What this Bill does is remove the opportunity for Aucklanders to say whether they want their councils replaced or not.
The Local Government Act provides a chance for them to have their say in a referendum.
That’s how it works. You put up a proposal and people can vote it up or down.
If this Super-City structure for Auckland is such a good idea then Aucklanders will vote for it
If it isn’t going to get majority approval, then pass, the government would have to fix it and keep fixing it until it believed Aucklanders would or could vote for it.
But Aucklanders will never get that chance.
We know that the next Bill coming is going to put a fix in to the way the Auckland Super-City Council is to be elected.
The Super-City Council will be effectively stacked.
It will be back to the days when 21 out of 22 councillors were from east of Queen Street.
I remember what that’s like because I was on the council then.
Auckland ran into huge problems because it was stacked with conservative, right wing councilors for generations.
That is why a Ward System was introduced.
Yet this National Government is going back to the failed structures of the past.
Only its worse because they are making it an even bigger potential disaster.
So you would think that most Aucklanders would want to have a say in that.
You would think that voters who live west of Queen Street - the ones who are less likely to vote for the National Party in local government drag - would want a say before their representation was dramatically reduced or even eliminated.
You would think that the voters of South Auckland would want a say before they lose their free swimming pools or the North Shore its rights to have a say in its own future.
But that’s what this Bill does - it removes free swimming pools from South Auckland and any effective say in the future of local communities and the way they are run.
How does it do that? At the moment, entry to the public swimming pools in Manukau City there is free - that’s a good thing, because a lot of kids in South Auckland, unlike a lot of kids in Remuera and Herne Bay - don’t have pools in their backyard.
It’s how they get a chance to learn to swim.
It’s how they get a fair chance to have the childhood a New Zealand kid should get.

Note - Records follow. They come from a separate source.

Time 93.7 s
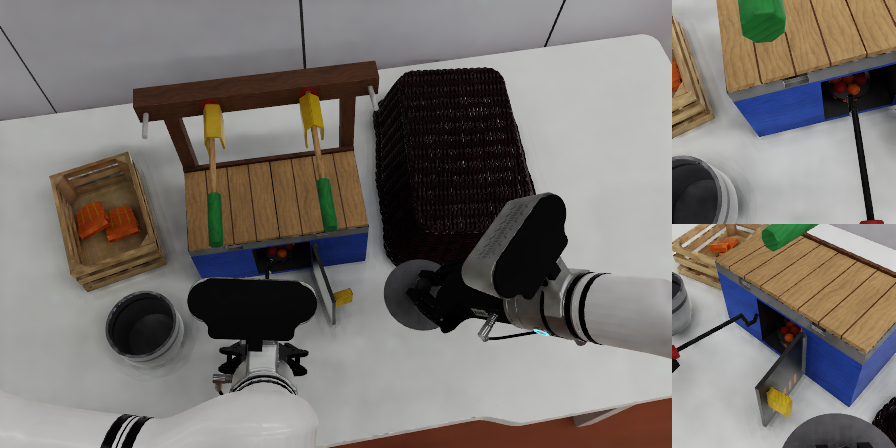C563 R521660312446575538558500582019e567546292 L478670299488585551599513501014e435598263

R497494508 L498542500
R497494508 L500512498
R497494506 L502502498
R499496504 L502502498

But across the rest of Auckland, the pools charge an entry fee.
In Auckland city, out West and on the North shore.
So what do you think is going to happen to free entry to pools in South Auckland?

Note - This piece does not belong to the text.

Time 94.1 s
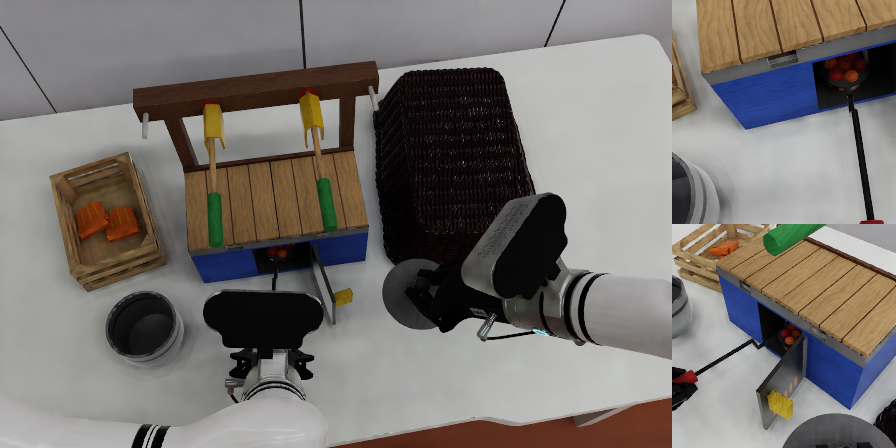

I can already hear the presumptuous Super-City mayor John Banks giving speeches about why the ratepayers of Auckland City shouldn’t be subsidising the swimming pools of South Auckland.
And there is a point about that - they don’t now. The rate payers of South Auckland subsidise their own pools.

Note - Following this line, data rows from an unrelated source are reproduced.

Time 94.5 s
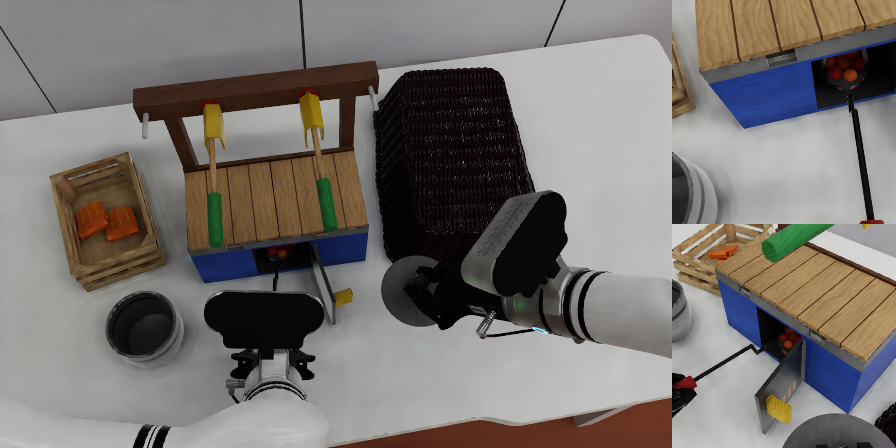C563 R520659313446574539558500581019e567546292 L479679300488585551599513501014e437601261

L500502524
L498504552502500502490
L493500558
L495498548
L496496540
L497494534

The government is bulldozing through this Bill without beginning to consult Auckland on how issues like this will ever be resolved.
There are hundreds of issues like this - the number of parks per head. You notice there are a lot more parks in the leafy suburbs east of Queen St than there are West of Queen St where most of the children live?
That’s one result of having Auckland’s councils historically elected the way the government wants them elected.
And it’s only going to get worse, because we will hear complaints from the voters of Parnell about paying for parks used by kids in Henderson.
I support strong regional government for Auckland.
I was on the ARA when we bought the regional parks.
I was there when we replaced the entire bus fleet.
Those were great decisions. The problem was the rabbit warrens of rotten boroughs underneath it.
When that was sorted out, the Labour Government in 1989 changed the ARA into the ARC and then in 1992 the National Government split off all the jewels into the ARST with a master plan for selling them all.
It took my party at the time to stop them selling every last asset. They wanted to sell the Port and the Water. What a disaster for Auckland ratepayers that would have been.
We stopped them, and Auckland is reaping the benefit.
What this framework for the super city is about is the privatisers’ secret agenda - take two.
It is like Nightmare on Queen St Part Two. Rodney Rides again.
Does anyone think Rodney Hide and the Act party have set up this Auckland Council to be genuine representatives of greater Auckland’s communities?
Or is it more likely he has set up the best scheme he can think of to privatise the entire public assets of Auckland to which his ACT Party is ideologically committed?
The people of Auckland will cast the final judgment on both the National and ACT Parties for this outrageous piece of community destruction.